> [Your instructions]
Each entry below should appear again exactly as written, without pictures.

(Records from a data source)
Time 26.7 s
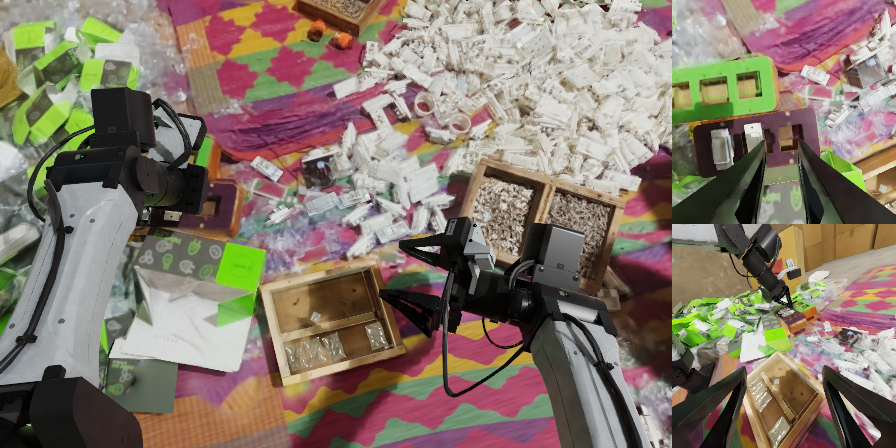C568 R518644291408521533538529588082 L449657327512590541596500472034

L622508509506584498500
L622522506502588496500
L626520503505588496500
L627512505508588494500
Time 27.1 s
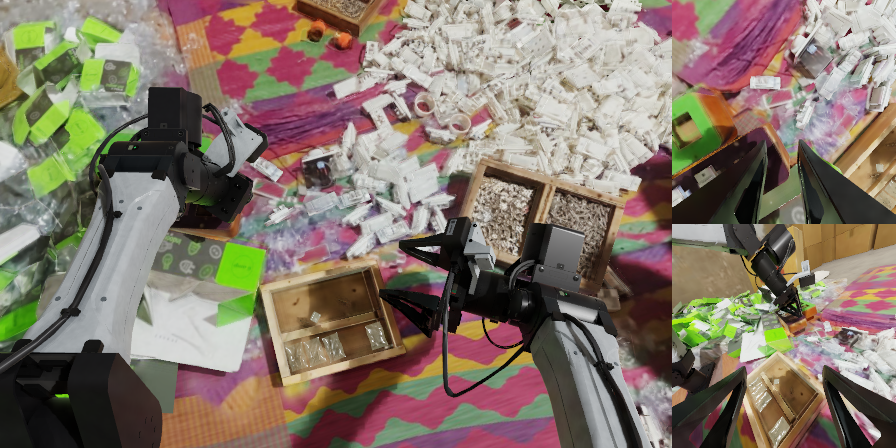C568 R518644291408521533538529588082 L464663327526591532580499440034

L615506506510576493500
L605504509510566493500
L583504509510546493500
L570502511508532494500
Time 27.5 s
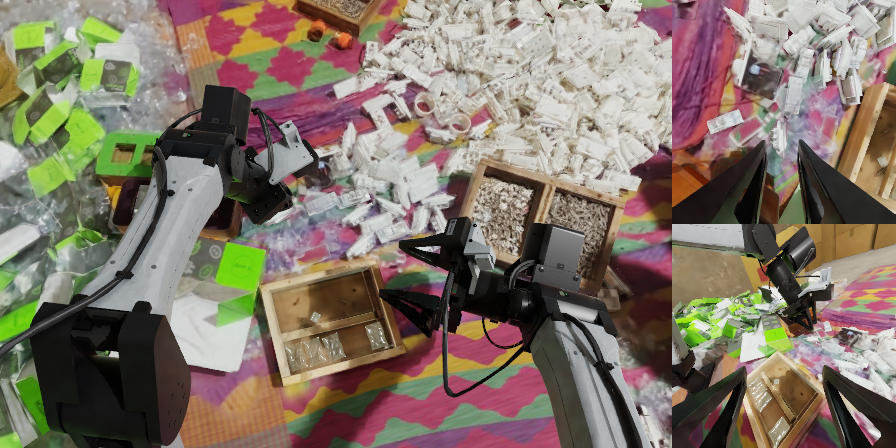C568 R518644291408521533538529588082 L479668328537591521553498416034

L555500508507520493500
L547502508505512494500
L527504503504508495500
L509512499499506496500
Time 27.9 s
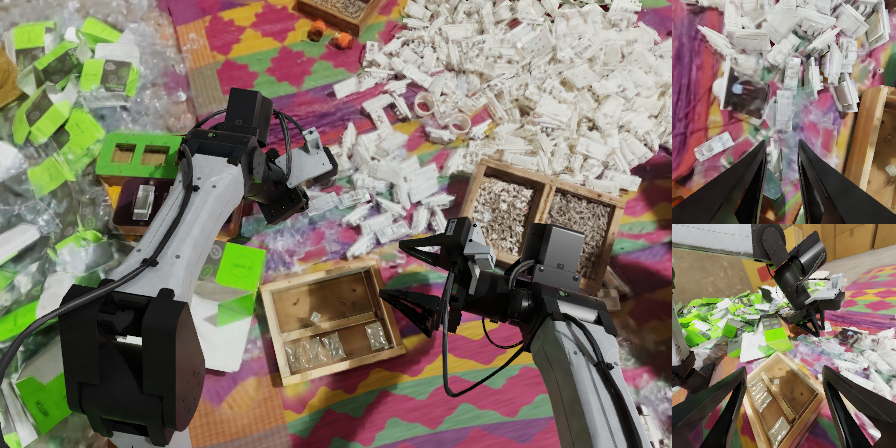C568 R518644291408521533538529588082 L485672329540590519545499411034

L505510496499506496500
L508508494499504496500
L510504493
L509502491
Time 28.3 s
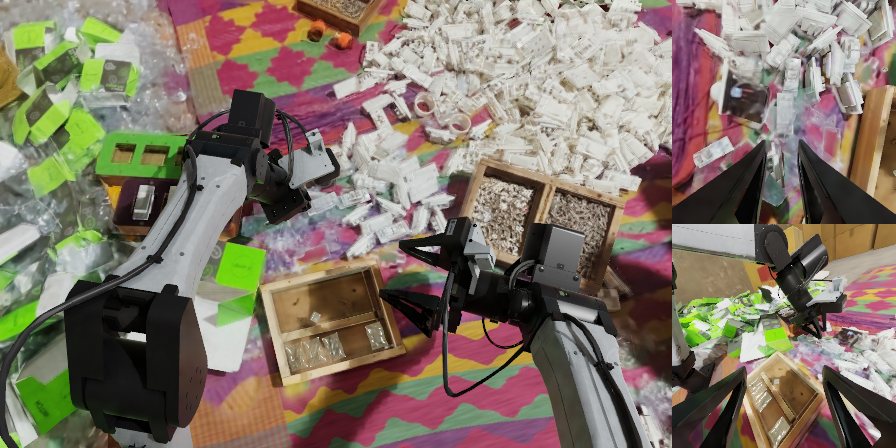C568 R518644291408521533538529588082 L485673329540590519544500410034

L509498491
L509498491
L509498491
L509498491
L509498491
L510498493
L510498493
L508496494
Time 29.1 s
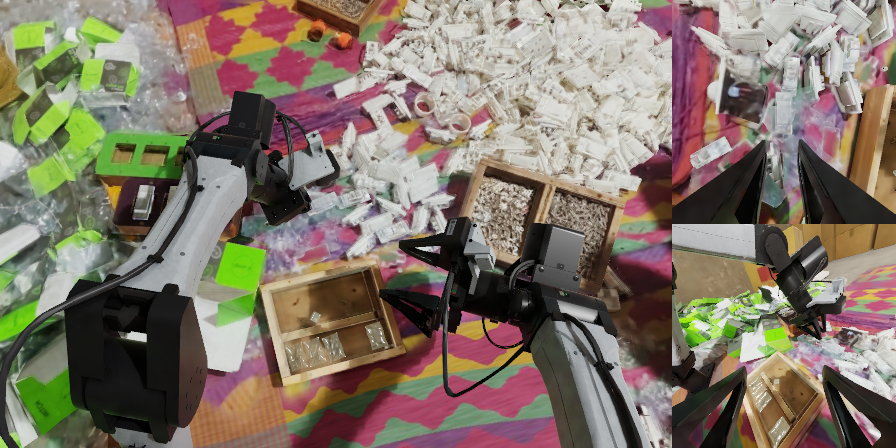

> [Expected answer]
Time 26.7 s
C568 R518644291408521533538529588082 L449657327512590541596500472034

L622508509506584498500
L622522506502588496500
L626520503505588496500
L627512505508588494500
Time 27.1 s
C568 R518644291408521533538529588082 L464663327526591532580499440034

L615506506510576493500
L605504509510566493500
L583504509510546493500
L570502511508532494500
Time 27.5 s
C568 R518644291408521533538529588082 L479668328537591521553498416034

L555500508507520493500
L547502508505512494500
L527504503504508495500
L509512499499506496500
Time 27.9 s
C568 R518644291408521533538529588082 L485672329540590519545499411034

L505510496499506496500
L508508494499504496500
L510504493
L509502491
Time 28.3 s
C568 R518644291408521533538529588082 L485673329540590519544500410034

L509498491
L509498491
L509498491
L509498491
L509498491
L510498493
L510498493
L508496494
Time 29.1 s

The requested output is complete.